Fourth Quarter Losses are Less Than Expected for BlackBerry But Revenue Drops Below $1 Billion

Early this morning, BlackBerry announced the results of its latest quarterly earnings report. If you remember, six months ago there was talk that BlackBerry was looking into the possibility of putting itself up for sale. That changed when Fairfax Financial got involved.

In September, I told you that BlackBerry’s Q2 fiscal 2014 results showed a $965 million loss. Of course this was also the time that potentially the company was up for sale, so that could have had some influence over the situation. The third quarter unfortunately turned out to be much worse. There was a net loss recorded at $4.4 billion. This related to -$0.67 per share on $1.2 billion in revenue.

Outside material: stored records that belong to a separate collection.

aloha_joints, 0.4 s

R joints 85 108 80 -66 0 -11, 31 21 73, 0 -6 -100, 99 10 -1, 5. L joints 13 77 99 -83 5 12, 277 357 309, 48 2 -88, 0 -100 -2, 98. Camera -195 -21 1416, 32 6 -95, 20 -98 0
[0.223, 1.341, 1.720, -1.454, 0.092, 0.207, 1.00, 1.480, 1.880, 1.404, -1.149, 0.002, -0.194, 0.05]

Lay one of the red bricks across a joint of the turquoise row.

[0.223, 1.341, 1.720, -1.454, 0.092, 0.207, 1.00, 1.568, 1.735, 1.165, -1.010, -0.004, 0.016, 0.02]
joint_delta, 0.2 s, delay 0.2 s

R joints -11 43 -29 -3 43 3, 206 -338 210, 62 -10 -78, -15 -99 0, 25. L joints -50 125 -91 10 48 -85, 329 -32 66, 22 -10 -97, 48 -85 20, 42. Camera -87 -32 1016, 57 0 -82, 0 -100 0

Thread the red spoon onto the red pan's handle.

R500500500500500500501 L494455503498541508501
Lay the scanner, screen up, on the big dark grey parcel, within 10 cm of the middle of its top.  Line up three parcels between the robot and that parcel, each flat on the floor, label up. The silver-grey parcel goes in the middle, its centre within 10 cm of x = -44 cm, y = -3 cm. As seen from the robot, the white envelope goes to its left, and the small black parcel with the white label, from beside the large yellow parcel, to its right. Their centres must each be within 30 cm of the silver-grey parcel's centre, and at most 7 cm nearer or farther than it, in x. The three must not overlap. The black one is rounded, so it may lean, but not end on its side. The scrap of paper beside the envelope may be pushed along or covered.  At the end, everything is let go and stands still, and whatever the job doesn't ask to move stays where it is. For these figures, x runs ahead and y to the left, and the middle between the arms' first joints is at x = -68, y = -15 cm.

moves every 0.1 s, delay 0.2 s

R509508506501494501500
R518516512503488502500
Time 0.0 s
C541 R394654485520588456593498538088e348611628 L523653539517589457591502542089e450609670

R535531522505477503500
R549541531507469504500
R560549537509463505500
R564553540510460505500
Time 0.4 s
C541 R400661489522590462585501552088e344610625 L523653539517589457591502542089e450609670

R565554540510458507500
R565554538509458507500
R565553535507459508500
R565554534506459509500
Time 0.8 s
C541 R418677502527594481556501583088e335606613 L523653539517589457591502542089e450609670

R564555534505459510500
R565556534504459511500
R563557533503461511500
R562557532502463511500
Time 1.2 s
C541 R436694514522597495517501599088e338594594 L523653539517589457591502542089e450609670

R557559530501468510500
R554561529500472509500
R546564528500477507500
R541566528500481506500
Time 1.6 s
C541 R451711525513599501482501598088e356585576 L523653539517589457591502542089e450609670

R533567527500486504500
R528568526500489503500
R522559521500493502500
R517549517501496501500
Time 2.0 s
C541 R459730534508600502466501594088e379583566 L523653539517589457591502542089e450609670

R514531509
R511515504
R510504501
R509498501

The experts were estimating that fourth quarter 2014 results would be along the lines of a net loss of $0.56 per share on $1.13 billion in revenue. While it is true that BlackBerry beat these expectations by posting earnings per share of only -$0.08, there was a major revenue loss. Instead of the estimated $1.13 billion, revenue was only $976 million.

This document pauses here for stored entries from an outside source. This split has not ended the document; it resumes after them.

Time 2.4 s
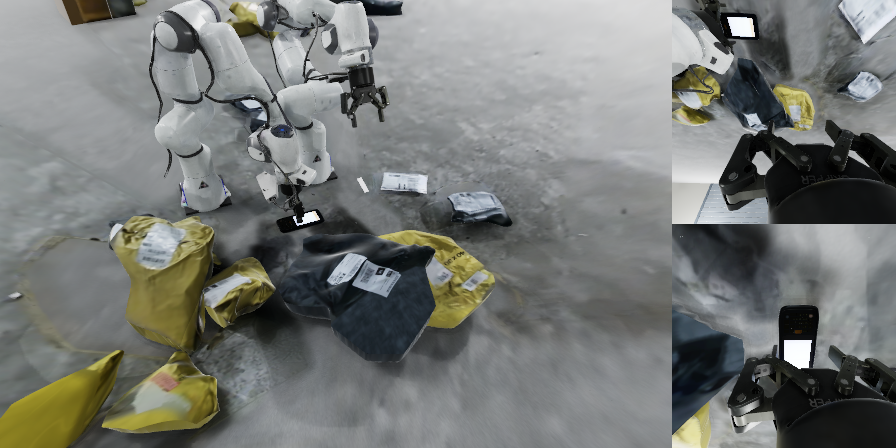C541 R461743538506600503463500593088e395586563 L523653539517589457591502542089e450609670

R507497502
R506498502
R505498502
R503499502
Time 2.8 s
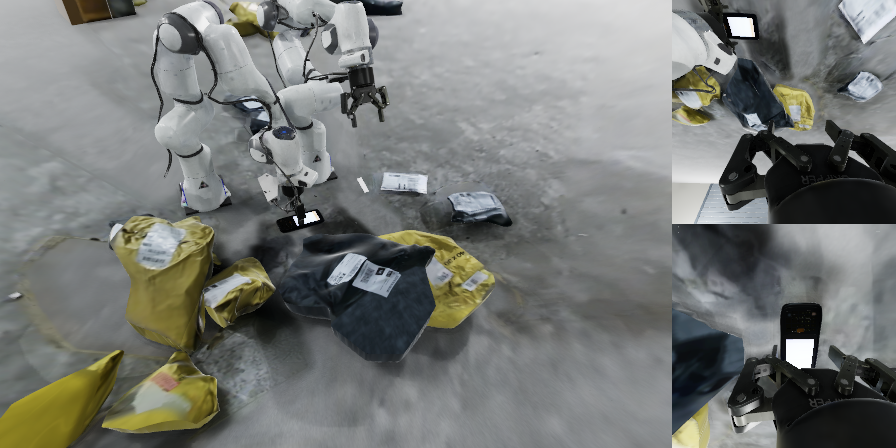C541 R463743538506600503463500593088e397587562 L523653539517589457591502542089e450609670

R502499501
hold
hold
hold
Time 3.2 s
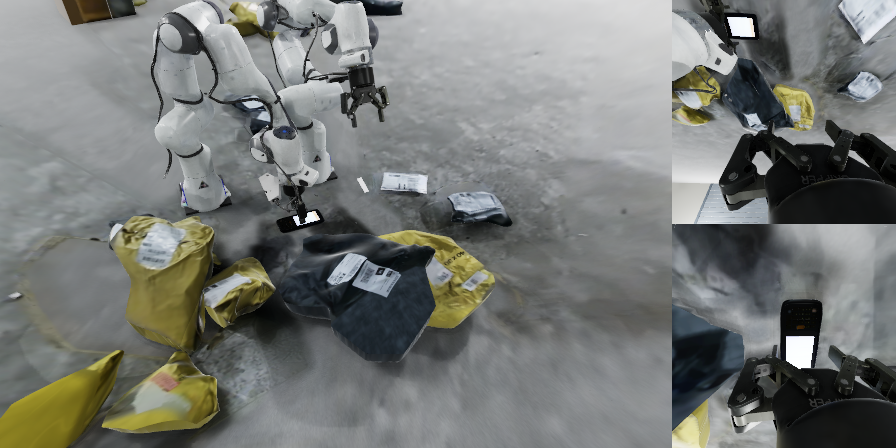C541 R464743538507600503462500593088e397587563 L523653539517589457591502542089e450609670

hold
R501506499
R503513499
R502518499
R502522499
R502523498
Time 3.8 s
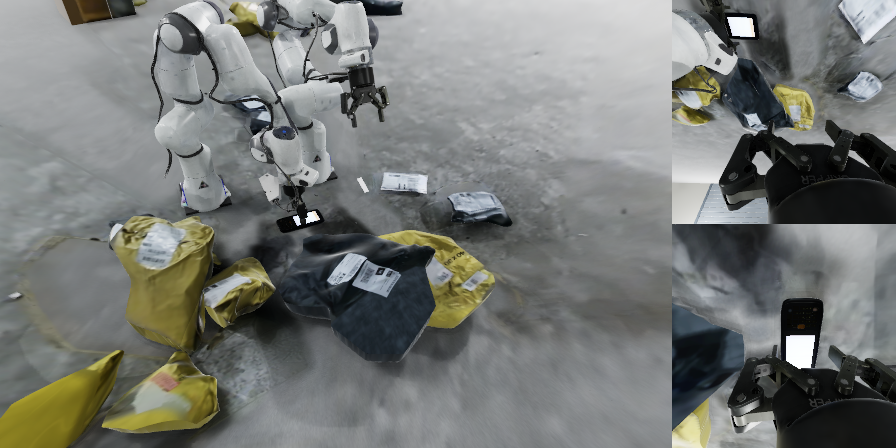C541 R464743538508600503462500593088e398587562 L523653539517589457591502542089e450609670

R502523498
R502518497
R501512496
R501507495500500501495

It is still believed that at this point BlackBerry is still on solid legs. The reason for this feeling is that although revenue is falling, there has been a lot of house cleaning going on since John Chen took hold of the reins as CEO of BlackBerry. The result is that BlackBerry has been very efficient when it comes to cutting expenses. This is seen as one of the main reasons that the EPS posting was only -$0.08.

John Chen said, “I am very pleased with our progress and execution in fiscal Q4 against the strategy we laid out three months ago. We have significantly streamlined operations, allowing us to reach our expense reduction target one quarter ahead of schedule. BlackBerry is on sounder financial footing today with a path to returning to growth and profitability.”

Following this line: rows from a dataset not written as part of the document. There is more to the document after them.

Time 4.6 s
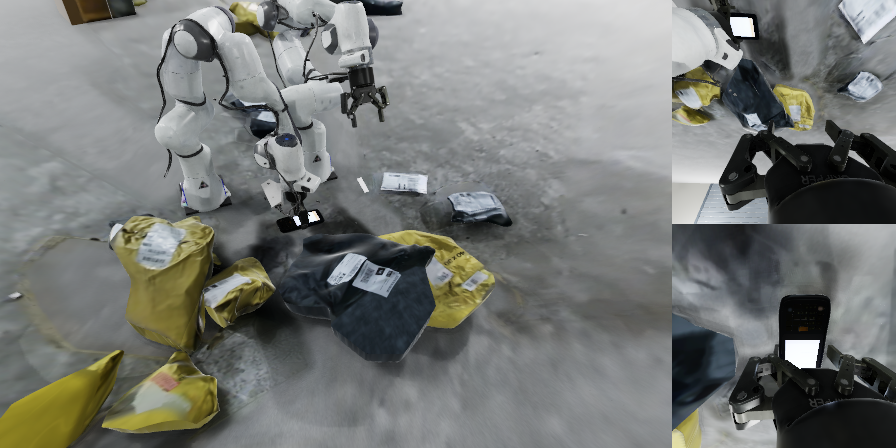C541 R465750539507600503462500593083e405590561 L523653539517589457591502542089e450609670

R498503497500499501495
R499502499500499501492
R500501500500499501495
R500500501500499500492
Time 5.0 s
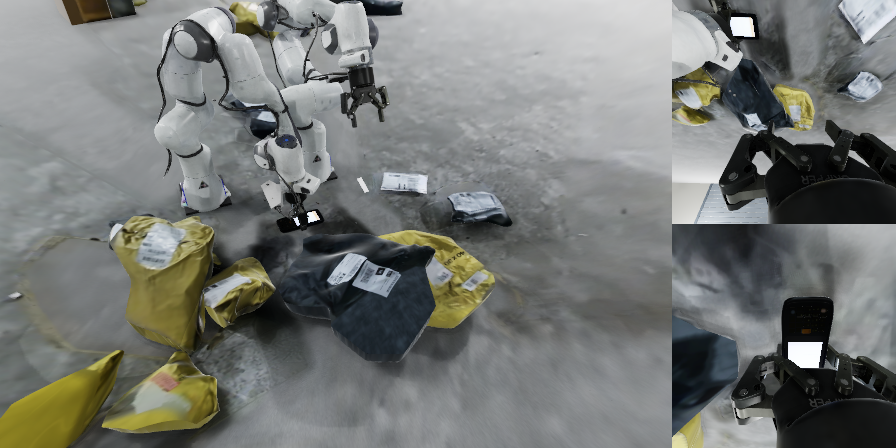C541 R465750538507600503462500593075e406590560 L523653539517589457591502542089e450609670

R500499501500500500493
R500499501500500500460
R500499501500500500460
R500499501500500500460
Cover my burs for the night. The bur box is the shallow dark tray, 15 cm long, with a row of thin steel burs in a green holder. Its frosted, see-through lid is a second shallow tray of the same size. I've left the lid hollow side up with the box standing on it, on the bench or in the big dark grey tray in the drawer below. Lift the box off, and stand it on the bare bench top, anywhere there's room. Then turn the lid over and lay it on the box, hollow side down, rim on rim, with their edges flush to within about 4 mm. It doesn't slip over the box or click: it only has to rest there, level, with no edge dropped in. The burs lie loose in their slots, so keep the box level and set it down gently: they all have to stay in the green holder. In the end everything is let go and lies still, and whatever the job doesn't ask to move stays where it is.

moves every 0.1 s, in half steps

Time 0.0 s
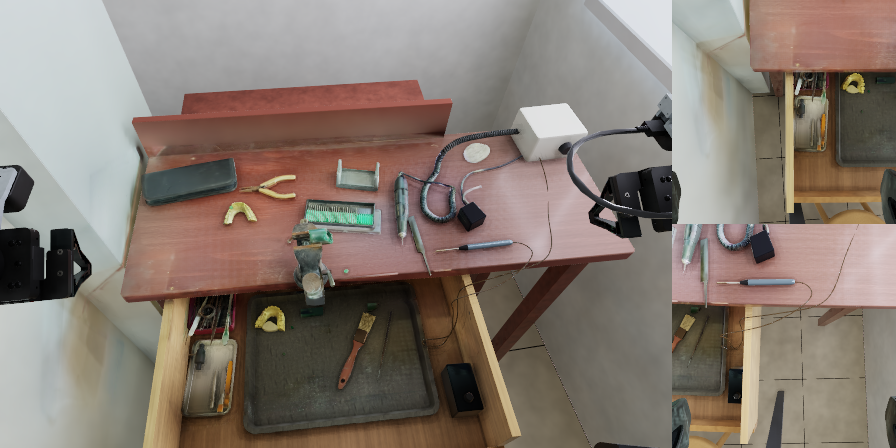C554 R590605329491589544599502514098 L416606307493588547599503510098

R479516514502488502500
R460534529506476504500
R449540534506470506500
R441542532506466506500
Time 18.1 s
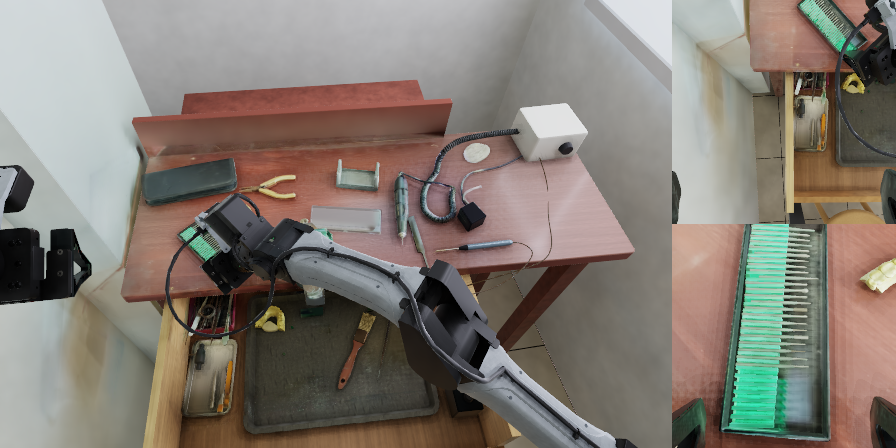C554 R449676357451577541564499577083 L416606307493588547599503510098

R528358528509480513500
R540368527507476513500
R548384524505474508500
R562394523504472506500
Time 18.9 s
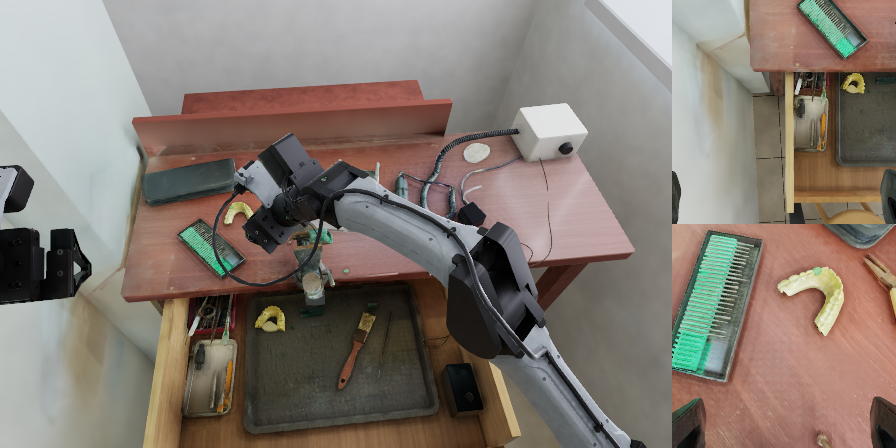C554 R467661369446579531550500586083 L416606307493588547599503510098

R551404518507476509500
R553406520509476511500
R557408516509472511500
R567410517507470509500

One problem that I can see becoming an issue is that BlackBerry is eating through the money it has on hand. It did receive an investment of $1 billion from Fairfax Financial and Other Institutional Investors in November 2013 and although it is cutting costs, the money can only last for so long with falling revenue.

The revenue decline could cause some headaches for BlackBerry due to the fact that it represents a 64 percent year-over-year decline from Q4 2013 and a sequential decline of 18 percent from Q3 2014. BlackBerry is also still burning through its cash pile at an unhealthy clip, as its $2.7 billion in cash represents a $500 million decline from the $3.2 billion in cash it had at the end of Q3 2014.